Results: Between March 7, 2017, and June 30, 2020, 41,696 patients were assessed for eligibility and 6,944 (51.4% female, 48.6% male; 97.7% self-reported European, Mediterranean, or Middle Eastern ethnicity) were enrolled and assigned to receive genotype-guided drug treatment (n = 3,342) or standard care (n = 3,602). 99 patients (52 [1.6%] of the study group and 47 [1.3%] of the control group) withdrew consent after group assignment. 652 participants (367 [11.0%] in the study group and 285 [7.9%] in the control group) were lost to follow-up.

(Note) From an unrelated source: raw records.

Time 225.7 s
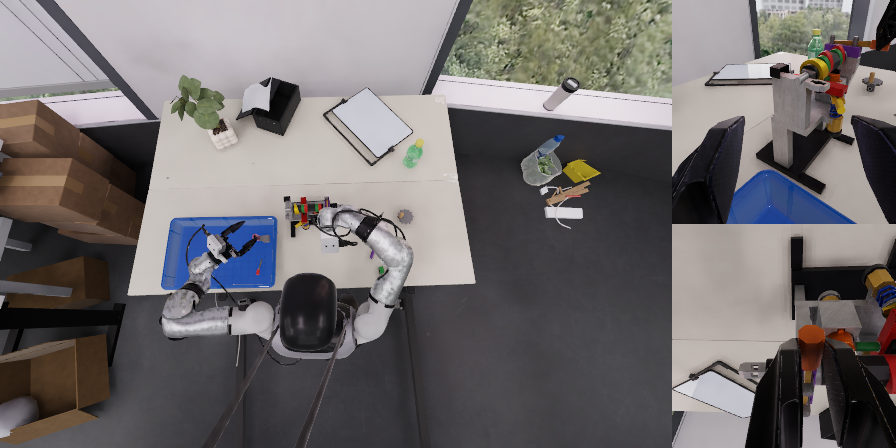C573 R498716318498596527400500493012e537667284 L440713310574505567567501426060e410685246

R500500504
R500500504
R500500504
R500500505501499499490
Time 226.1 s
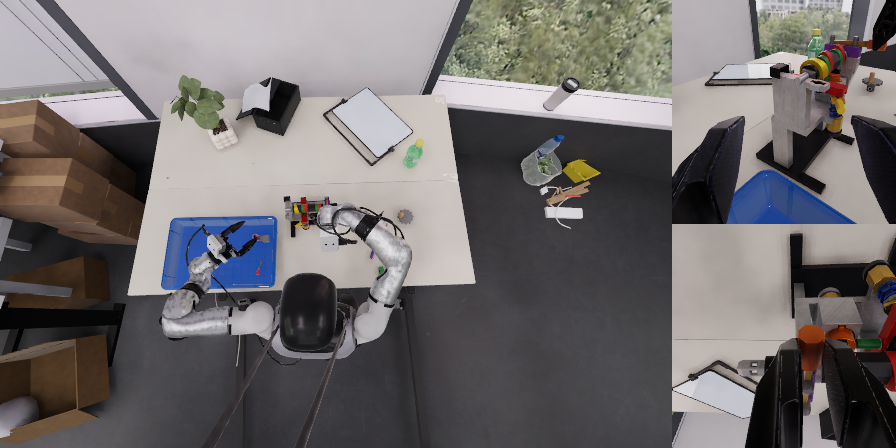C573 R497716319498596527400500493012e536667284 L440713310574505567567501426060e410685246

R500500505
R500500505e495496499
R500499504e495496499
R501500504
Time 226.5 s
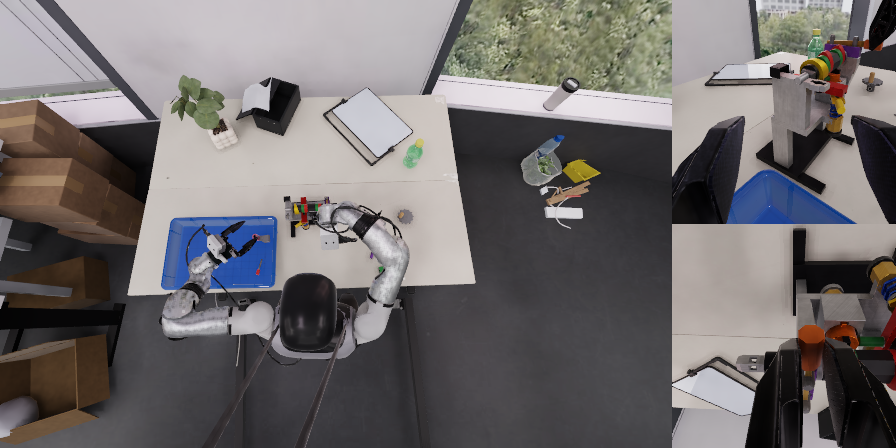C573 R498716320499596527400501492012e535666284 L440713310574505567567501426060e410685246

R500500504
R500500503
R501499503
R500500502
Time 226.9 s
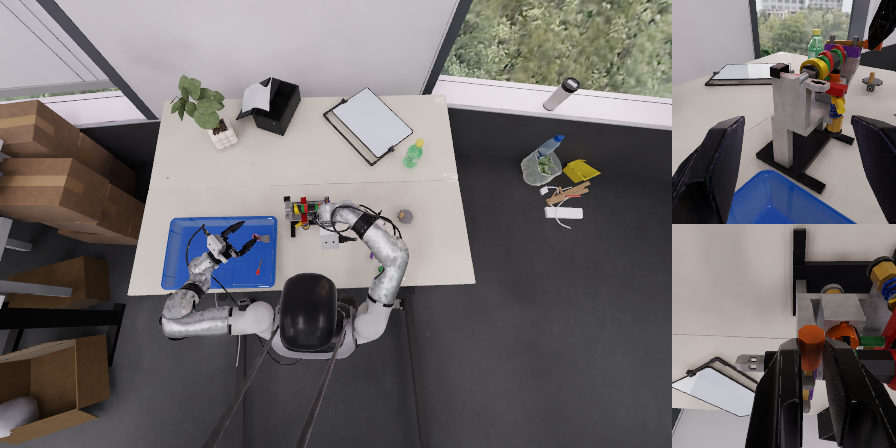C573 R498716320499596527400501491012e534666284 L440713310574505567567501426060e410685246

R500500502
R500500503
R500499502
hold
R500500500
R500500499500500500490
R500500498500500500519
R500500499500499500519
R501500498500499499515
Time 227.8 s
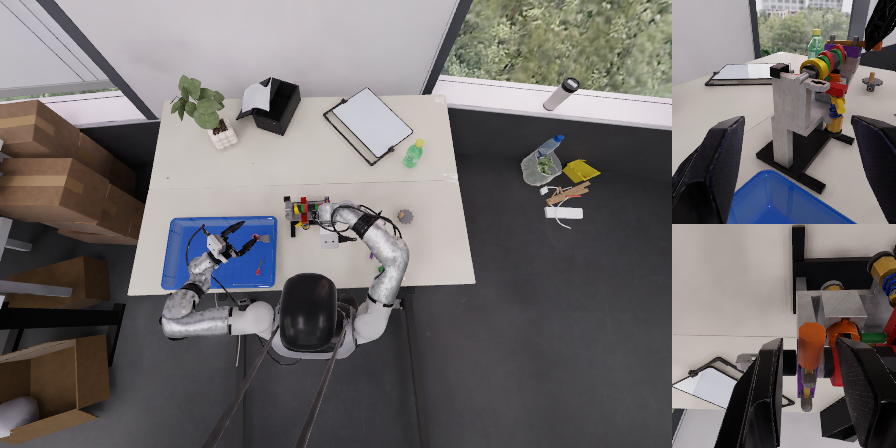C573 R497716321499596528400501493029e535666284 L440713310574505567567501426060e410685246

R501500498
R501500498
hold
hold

In patients with an actionable test result for the index drug (n = 1,558), a clinically relevant adverse drug reaction occurred in 152 (21.0%) of 725 patients in the study group and 231 (27.7%) of 833 patients in the control group (odds ratio [OR] 0.70 [95% CI 0.54–0.91]; p = 0.0,075), whereas for all patients, the incidence was 628 (21.5%) of 2,923 patients in the study group and 934 (28.6%) of 3,270 patients in the control group (OR 0.70 [95% CI 0.61–0.79]; p < 0.0001).

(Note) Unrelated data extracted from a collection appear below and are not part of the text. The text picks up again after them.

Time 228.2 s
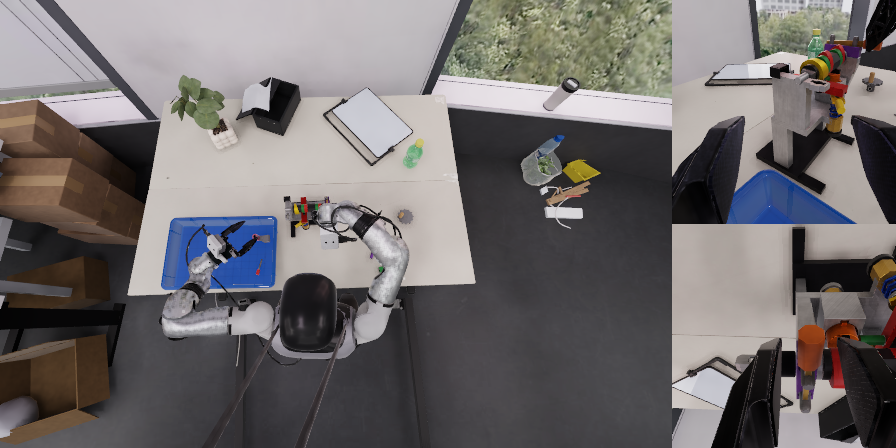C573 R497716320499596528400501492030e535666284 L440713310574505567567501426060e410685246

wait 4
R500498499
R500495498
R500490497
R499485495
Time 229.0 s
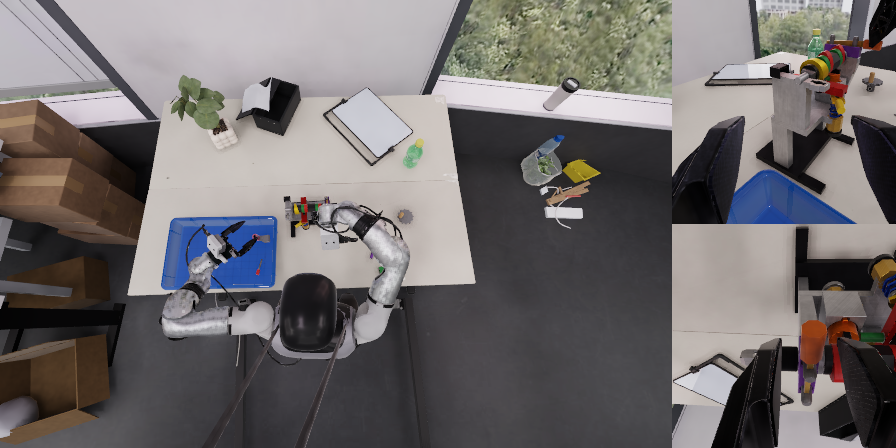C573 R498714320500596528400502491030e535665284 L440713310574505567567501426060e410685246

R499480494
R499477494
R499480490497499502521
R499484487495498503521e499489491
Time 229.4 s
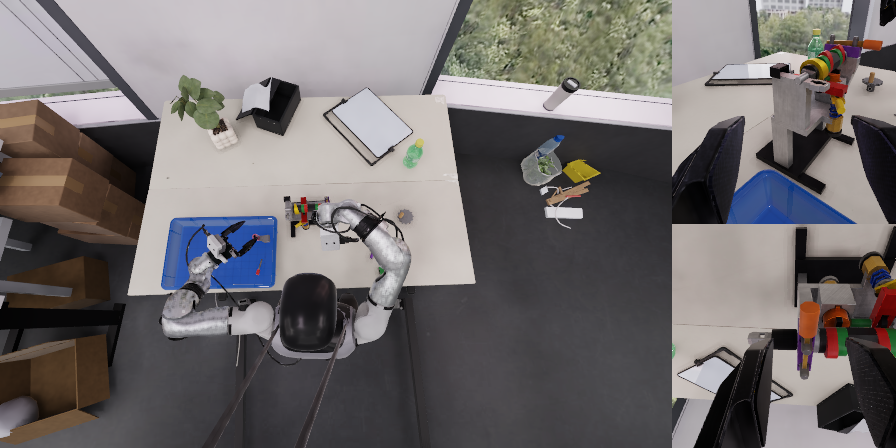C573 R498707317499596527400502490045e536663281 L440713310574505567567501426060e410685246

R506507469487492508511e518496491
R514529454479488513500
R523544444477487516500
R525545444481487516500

Interpretation: Genotype-guided treatment using a 12-gene pharmacogenetic panel statistically-significantly reduced the incidence of clinically relevant adverse drug reactions and was feasible across diverse European health-care system organizations and settings. Large-scale implementation could help to make drug therapy increasingly safe.
Funding: European Union Horizon 2020.
Research in context: Evidence before this study: The benefit of pharmacogenetic testing before starting drug treatment has been well documented for several single gene-drug pairs. However, the clinical utility of large-scale implementation of a pre-emptive genotyping strategy with a pharmacogenetic panel remains unclear. Several studies investigating the implementation of pharmacogenetics are available, many of which are US-based. These studies focused on implementing either single drug-gene pairs one at a time and were done in highly specialised care settings. On August 8, 2022, we searched PubMed for trials published in English from database inception and before July 1, 2022 that investigated the implementation of pre-emptive pharmacogenetic panel testing using the search terms “pharmacogenetics”, “clinical utility”, “implementation”, “prospective”, and “panel”. There were no prospective studies that assessed the clinical utility of a pre-emptive genotyping strategy with a pharmacogenetic panel across multiple European countries and health-care settings.
Added value of this study: To our knowledge, our study is the first to investigate the benefits of a pharmacogenetic panel strategy combined with the Dutch Pharmacogenetics Working Group guidelines across a diversity of European health-system organizations and settings. Our results show that pharmacogenetics-guided prescribing results in a 30% reduction of clinically relevant adverse drug reactions. Furthermore, our results underpin the benefits of implementing a standardized, validated, and harmonized pharmacogenetic test system that supports pharmacogenetics-guided decision making at the point of care and show the value of an educational programme to ascertain a similar knowledge base on personalized medicine and pharmacogenetic testing at the beginning of a study.
Implications of all the available evidence: Together with the evidence from randomized clinical trials for various of single drug-gene combinations, our results support a personalized-medicine approach with pharmacogenetics-guided drug prescribing to reduce the incidence of clinically relevant adverse drug reactions.